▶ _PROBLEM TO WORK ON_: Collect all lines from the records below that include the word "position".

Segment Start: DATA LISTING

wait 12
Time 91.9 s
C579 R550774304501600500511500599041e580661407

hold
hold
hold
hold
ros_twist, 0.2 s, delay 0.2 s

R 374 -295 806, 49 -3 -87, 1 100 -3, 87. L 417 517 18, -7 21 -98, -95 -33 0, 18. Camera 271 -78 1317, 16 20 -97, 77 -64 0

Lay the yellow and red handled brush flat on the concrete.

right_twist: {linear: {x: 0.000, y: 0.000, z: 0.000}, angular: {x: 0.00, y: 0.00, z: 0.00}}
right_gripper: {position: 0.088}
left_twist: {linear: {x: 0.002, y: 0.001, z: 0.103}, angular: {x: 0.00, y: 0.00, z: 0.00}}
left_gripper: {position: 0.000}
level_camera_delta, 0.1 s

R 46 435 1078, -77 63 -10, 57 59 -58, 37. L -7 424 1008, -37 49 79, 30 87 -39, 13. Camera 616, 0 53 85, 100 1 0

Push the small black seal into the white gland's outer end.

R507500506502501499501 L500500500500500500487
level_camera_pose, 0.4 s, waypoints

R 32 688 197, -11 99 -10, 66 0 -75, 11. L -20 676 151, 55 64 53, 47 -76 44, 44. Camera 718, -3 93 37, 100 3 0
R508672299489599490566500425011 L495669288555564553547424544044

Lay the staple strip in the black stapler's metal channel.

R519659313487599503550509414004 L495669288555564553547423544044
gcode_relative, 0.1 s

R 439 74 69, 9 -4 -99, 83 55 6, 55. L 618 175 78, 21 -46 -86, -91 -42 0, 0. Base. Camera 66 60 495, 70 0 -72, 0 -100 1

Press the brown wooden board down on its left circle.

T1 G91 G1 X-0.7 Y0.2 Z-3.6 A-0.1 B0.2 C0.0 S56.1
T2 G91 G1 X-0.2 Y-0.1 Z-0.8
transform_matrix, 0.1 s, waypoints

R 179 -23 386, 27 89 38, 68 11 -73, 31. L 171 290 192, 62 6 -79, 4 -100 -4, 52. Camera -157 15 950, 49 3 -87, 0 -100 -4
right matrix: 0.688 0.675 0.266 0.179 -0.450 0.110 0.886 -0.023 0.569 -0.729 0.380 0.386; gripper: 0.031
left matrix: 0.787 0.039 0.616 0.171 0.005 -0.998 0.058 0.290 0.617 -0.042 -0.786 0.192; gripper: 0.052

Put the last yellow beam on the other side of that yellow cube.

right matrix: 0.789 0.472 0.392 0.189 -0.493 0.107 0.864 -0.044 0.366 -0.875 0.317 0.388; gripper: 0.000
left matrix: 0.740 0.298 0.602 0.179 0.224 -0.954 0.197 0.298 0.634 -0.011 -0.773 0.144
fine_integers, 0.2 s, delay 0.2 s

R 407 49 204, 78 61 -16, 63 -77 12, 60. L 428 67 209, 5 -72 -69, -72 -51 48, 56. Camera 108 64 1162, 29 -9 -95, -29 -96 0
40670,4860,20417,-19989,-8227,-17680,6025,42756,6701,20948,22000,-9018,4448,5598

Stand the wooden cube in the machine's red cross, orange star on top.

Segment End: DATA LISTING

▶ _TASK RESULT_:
right_gripper: {position: 0.088}
left_gripper: {position: 0.000}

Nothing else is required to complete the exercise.